Ainsi, l'attaque contre les installations pétrolières saoudiennes de Bakik en septembre 2019 et l'inaction des États-Unis à ce propos ont marqué le début du sentiment de l'Arabie saoudite de la difficulté de parier sur la puissance américaine, à la lumière du déplacement du poids principal de la stratégie américaine vers l'Est de l’Asie.

-Le renforcement des liens économiques et pétroliers entre l'Arabie saoudite, la Russie et la Chine a contribué à créer une divergence entre l'Arabie saoudite et les États-Unis, à la lumière de la tentative de Washington d'imposer des limites à ces liens.

Cela s'est reflété positivement sur les relations entre Riyad et Téhéran, en particulier à la lumière du rapprochement entre la Chine et ces pays musulmans voisins.

-Les menaces iraniennes de représailles à l'ingérence de l'Arabie saoudite dans les événements survenus en Iran l'automne dernier ont poussé à la reprise des négociations saoudo-iraniennes et à l’accélération de l’accord.

Les motifs de l’Iran :

- L'Iran cherche depuis longtemps à établir de bonnes relations avec l'Arabie saoudite, au motif que cela retirerait des mains des États-Unis et d'«Israël» la carte de la peur de la «menace iranienne».

La réticence était venue de Riyad, qui a imposé des conditions préalables à la normalisation des relations avec l'Iran.
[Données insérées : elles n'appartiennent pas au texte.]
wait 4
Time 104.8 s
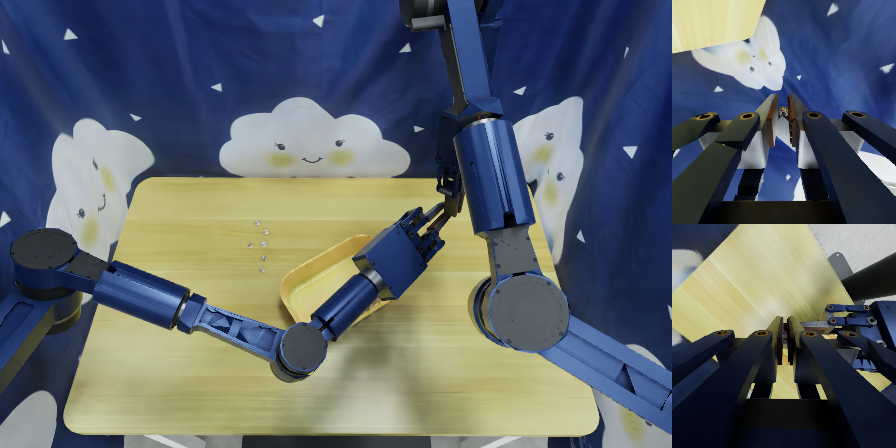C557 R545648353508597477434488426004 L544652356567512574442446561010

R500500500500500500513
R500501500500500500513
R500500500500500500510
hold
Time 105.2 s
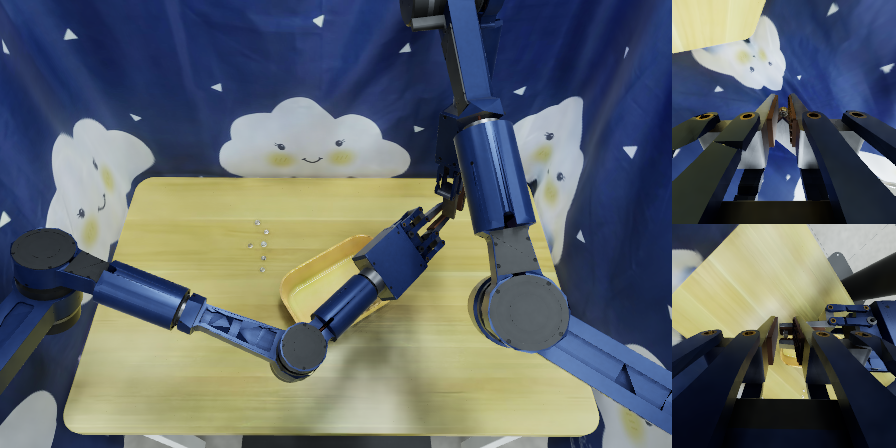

Au lieu de continuer à supporter le coût élevé de la lutte contre "l'influence de l'Iran" dans la région, l'Arabie saoudite a maintenant compris que l'échange de garanties de sécurité et d'intérêts économiques avec l'Iran est le pilier de la sécurité régionale.
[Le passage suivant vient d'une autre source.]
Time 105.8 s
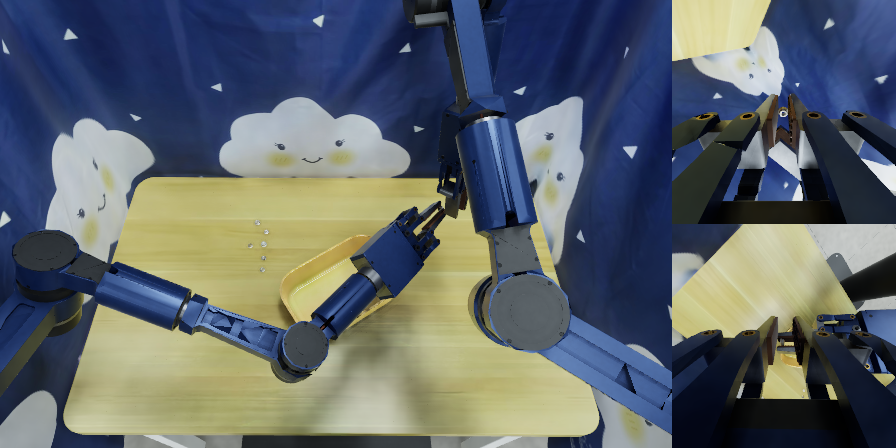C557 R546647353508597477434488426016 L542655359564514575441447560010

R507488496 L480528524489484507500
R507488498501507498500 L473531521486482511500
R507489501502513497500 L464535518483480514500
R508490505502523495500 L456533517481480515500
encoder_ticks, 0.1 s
À son tour, l'Iran semble aujourd'hui plus prêt à faire face aux préoccupations saoudiennes à la lumière des changements régionaux et internationaux.

L'Iran accorde la priorité à la suppression de tous les prétextes qui pourraient renforcer la présence militaire américaine dans la région et l'ingérence étrangère directe dans ses affaires.
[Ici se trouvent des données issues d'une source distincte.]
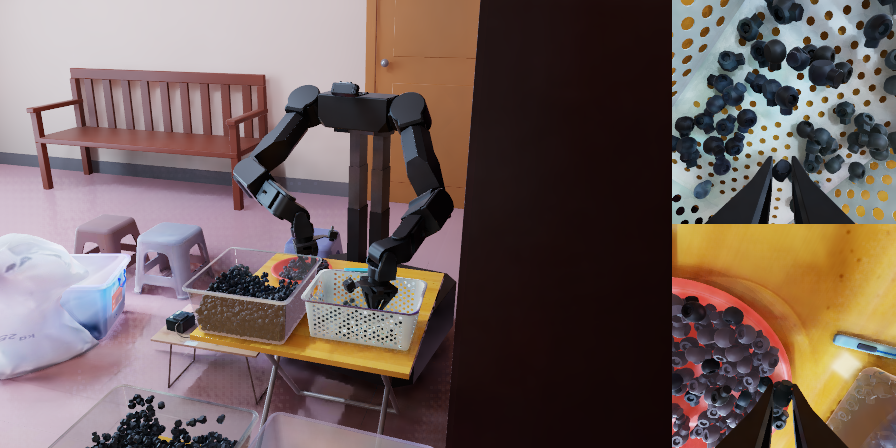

- La normalisation entre les États du Golfe et «Israël» a conduit à une montée des tensions entre l'Iran et ces pays, surtout après que ces relations ont pris de plus en plus la nature d'une alliance sécuritaire et militaire. Nul ne doute que la reprise des relations entre l'Iran et l'Arabie saoudite barrerait la voie à cette alliance, qui s'est bâtie sur une vision d'hostilité contre l'Iran. C'est un grand gain pour l'Iran et ses voisins, car cela éloigne le spectre de la confrontation de la région.

Les tergiversations de l'administration américaine, dirigée par Biden, à revenir à l'accord nucléaire et le durcissement des sanctions ont conduit l'Iran à rechercher des moyens de renforcer les relations politiques et économiques avec le monde non occidental, d'autant plus que le blocus américain a causé de grands dommages à l'Iran. Téhéran aspire désormais à faire progresser son économie en renforçant ses relations avec les pays voisins, y compris les États du Golfe, ainsi qu'avec la Russie, la Chine et d'autres pays lointains.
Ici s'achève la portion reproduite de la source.